Shennan Lu 1, Jiyao Wang 1, Farideh Chitsaz 1, Myra K Derbyshire 1, Renata C Geer 1, Noreen R Gonzales 1, Marc Gwadz 1, David I Hurwitz 1, Gabriele H Marchler 1, James S Song 1, Narmada Thanki 1, Roxanne A Yamashita 1, Mingzhang Yang 1, Dachuan Zhang 1, Chanjuan Zheng 1, Christopher J Lanczycki 1, Aron Marchler-Bauer 1,
PMCID: PMC6943070  PMID: 31777944

Abstract

As NLM’s Conserved Domain Database (CDD) enters its 20th year of operations as a publicly available resource, CDD curation staff continues to develop hierarchical classifications of widely distributed protein domain families, and to record conserved sites associated with molecular function, so that they can be mapped onto user queries in support of hypothesis-driven biomolecular research. CDD offers both an archive of pre-computed domain annotations as well as live search services for both single protein or nucleotide queries and larger sets of protein query sequences. CDD staff has continued to characterize protein families via conserved domain architectures and has built up a significant corpus of curated domain architectures in support of naming bacterial proteins in RefSeq. These architecture definitions are available via SPARCLE, the Subfamily Protein Architecture Labeling Engine. CDD can be accessed at https://www.ncbi.nlm.nih.gov/Structure/cdd/cdd.shtml.

CDD CONTENT

At the time of writing, the CDD version v3.17 is the live production version with 52,910 protein- and protein domain-models obtained from Pfam (1), SMART (2), the COGs collection (3), TIGRFAMS (4), the NCBI Protein Clusters collection (5), NCBIfam (6) and CDD’s in-house data curation effort (7). CDD version v3.18 will be released in the winter 2019/2020 and will include Pfam version 32 and a total of 55 434 protein and protein-domain models. For CDD v3.18, the fixed assumed size of the domain model database has again been increased to match the current size of the model collection, resulting in marginally higher E-values reported by RPS-BLAST (8).

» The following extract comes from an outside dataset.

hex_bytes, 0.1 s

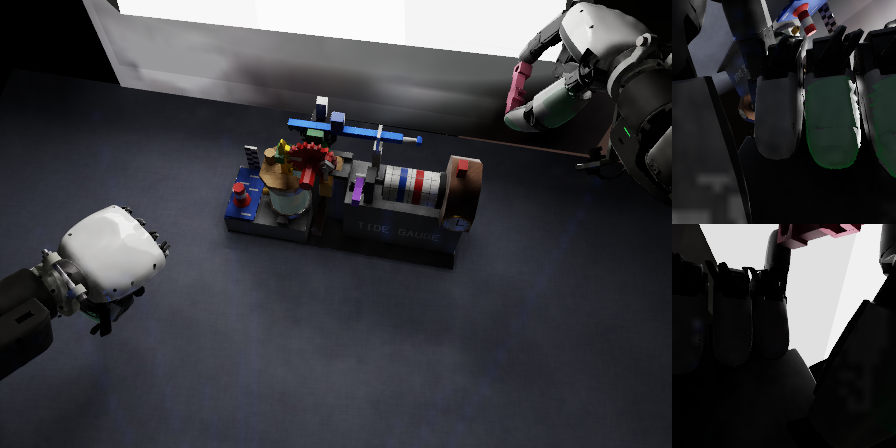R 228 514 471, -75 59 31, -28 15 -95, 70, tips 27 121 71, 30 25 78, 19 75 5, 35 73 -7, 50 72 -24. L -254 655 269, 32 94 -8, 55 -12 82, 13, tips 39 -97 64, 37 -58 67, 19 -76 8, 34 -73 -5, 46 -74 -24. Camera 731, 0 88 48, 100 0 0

The NCBIfam collection in CDD is a set of models derived from HMMs that have been developed for improving the annotation of bacterial genomes. Currently, CDD excludes NCBIfam models that were built to identify proteins involved in antimicrobial resistance, due to their narrow scope.

Table 1 shows the 20 largest classifications for common and functionally diverse domain families that have recently been updated or added to CDD. In total, over 4,700 models curated by the CDD group have been newly published or updated since CDD release v3.16. At the time of the CDD v3.17 release, CDD annotated about 85% of the sequences in the Entrez/protein database (excluding sequences from environmental sampling). CDD also covered about 94% of the protein sequences (longer than 30 residues) derived from protein 3-dimensional structures as provided via MMDB. CDD curation staff monitors structure-derived sequences that do not yet have coverage in CDD for novel protein domain families with wide taxonomic distribution and generates corresponding domain family models de novo.

Table 1.

The largest domain family hierarchies created or updated since CDD release v3.16

Root models Name
cd14964 589 Seven-transmembrane G protein-coupled receptor superfamily
cd00196 315 Beta-grasp ubiquitin-like fold
cd01165 242 BTB/POZ domain superfamily
cd00083 202 basic Helix Loop Helix (bHLH) domain superfamily
cd01391 192 Type 1 periplasmic binding fold superfamily
cd06174 187 Major Facilitator Superfamily
cd14494 172 Cys-based protein tyrosine phosphatase and dual-specificity phosphatase superfamily
cd17912 169 N-terminal helicase domain of the DEAD-box helicase superfamily
cd09852 137 PIN (PilT N terminus) domain superfamily
cd02208 113 RmlC-like cupin superfamily
cd00021 97 B-box-type zinc finger superfamily
cd06660 96 Aldo-keto reductase (AKR) superfamily
cd14733 93 BACK (BTB and C-terminal Kelch) domain
cd08161 86 SET (Su(var)3–9, Enhancer-of-zeste, Trithorax) domain superfamily
cd04433 85 Adenylate forming domain, Class I superfamily
cd03873 82 Zinc peptidases M18, M20, M28, and M42
cd00156 82 phosphoacceptor receiver (REC) domain of response regulators/pseudo response regulators
cd16961 77 Type I restriction-modification system specificity (S) subunit Target Recognition Domain
cd07346 75 Six-transmembrane helical domain of the ATP-binding cassette transporters
cd00172 74 SERine Proteinase INhibitors (serpin) family
cd00301 71 lipocalin/cytosolic fatty acid-binding protein family
cd00048 69 double-stranded RNA binding motif (DSRM) superfamily

The table lists the root node of each hierarchy, the number of models in the hierarchy (including the root node and intermediate nodes if present), and the name of the protein domain (super)family.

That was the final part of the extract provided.